Colorado is no exception, as COVID-19 has been hitting low- and extremely low-income individuals and families who were already severely cost-burdened especially hard, increasing their risk of experiencing homelessness or inability to resolve their homelessness.
The Transformational Homelessness Response (THR) Grant Program seeks to build a future in which experiencing homelessness is uncommon, temporary when it does, and leaves no one behind. The Program accomplishes this goal by advancing and implementing tested solutions and program models that reduce homelessness in an all-encompassing and long-lasting manner by focusing on many of the fundamental needs that are essential for people to thrive: advance equity, enhance general wellbeing, connect to benefits and stable housing, and increase employable skills and experiences that enable people to meet their needs, pursue their ambitions, and become self-sufficient.

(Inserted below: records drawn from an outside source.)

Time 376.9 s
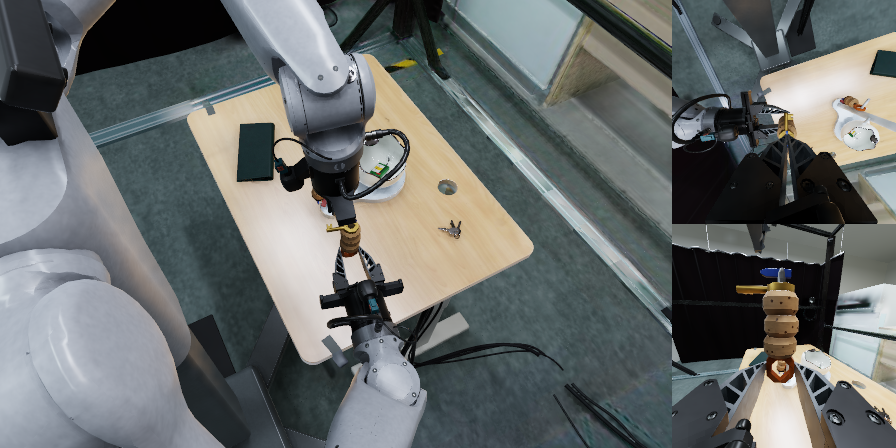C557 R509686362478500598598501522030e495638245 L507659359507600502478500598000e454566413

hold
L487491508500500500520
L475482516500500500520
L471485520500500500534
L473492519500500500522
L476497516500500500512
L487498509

Some of these proven solutions include:
- Prevention and diversion: Programs that identify people at high risk of homelessness and provide supports that can help them to avoid it can help reduce the number of people entering homelessness.
- Coordinated entry systems: Standardized and coordinated systems of care over a given geographic area can help ensure that homelessness services are provided equitably, efficiently, and effectively.

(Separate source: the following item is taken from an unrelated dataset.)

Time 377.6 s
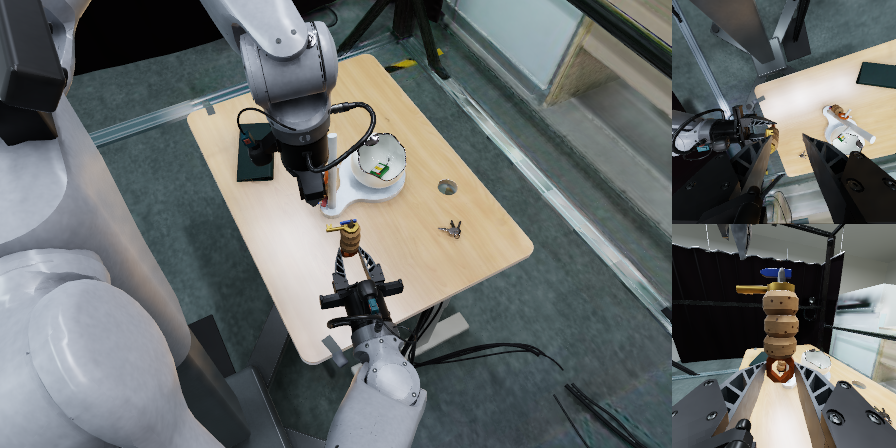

- Street outreach: Street outreach programs can help to identify and help those who feel unsafe in, or are otherwise unable to come into traditional shelters.

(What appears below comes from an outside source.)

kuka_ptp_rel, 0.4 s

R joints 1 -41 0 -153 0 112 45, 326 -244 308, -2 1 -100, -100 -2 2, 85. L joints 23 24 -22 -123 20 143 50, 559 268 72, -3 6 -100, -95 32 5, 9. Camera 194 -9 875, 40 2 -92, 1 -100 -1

- Rapid re-housing: Providing families and some individuals experiencing homelessness with steeply declining subsidies for market-rate rental housing can help resolve an immediate financial crisis.
- Anti-poverty supports: Programs that provide services, supports, and benefits help struggling households lead stable, productive, fulfilling, and dignified lives.
- Low-barrier shelters: Shelters without restrictive entry requirements help create spaces in which people can feel safe and connect with resources.
- Supportive housing: Supportive Housing combines affordable, community-based housing with access to voluntary wrap-around supportive services to help ensure safety and stability for extremely low-income households who face complex barriers and have long lengths of homelessness.
By expanding and implementing these tried-and-true solutions and program models, the Transformational Homelessness Response Grant Program (THRGP) seeks to create a future in which homelessness is uncommon, fleeting when it does occur, and Coloradans experiencing homelessness are supported.
About the Transformational Homelessness Response Grant Program
The Economic Recovery and Relief Task Force, the Affordable Housing Transformational Task Force, Governor Polis' priority of keeping Coloradans housed, and the State of Colorado's Playbook on Making Homelessness History in Colorado served as the foundation for the Transformational Homeless Response Grant Program (THRGP).
In addition, the Division of Housing (DOH) launched a statewide public engagement process alongside Housing Colorado and the Colorado Housing and Finance Authority (CHFA) during the summer of 2022. These engagement sessions, as well as numerous other meetings with stakeholders around the state, provided ideas and feedback regarding the rollout and parameters of the new funding.
The next round of the Transformational Homelessness Response (THR) Grant Program will be awarded in mid-June.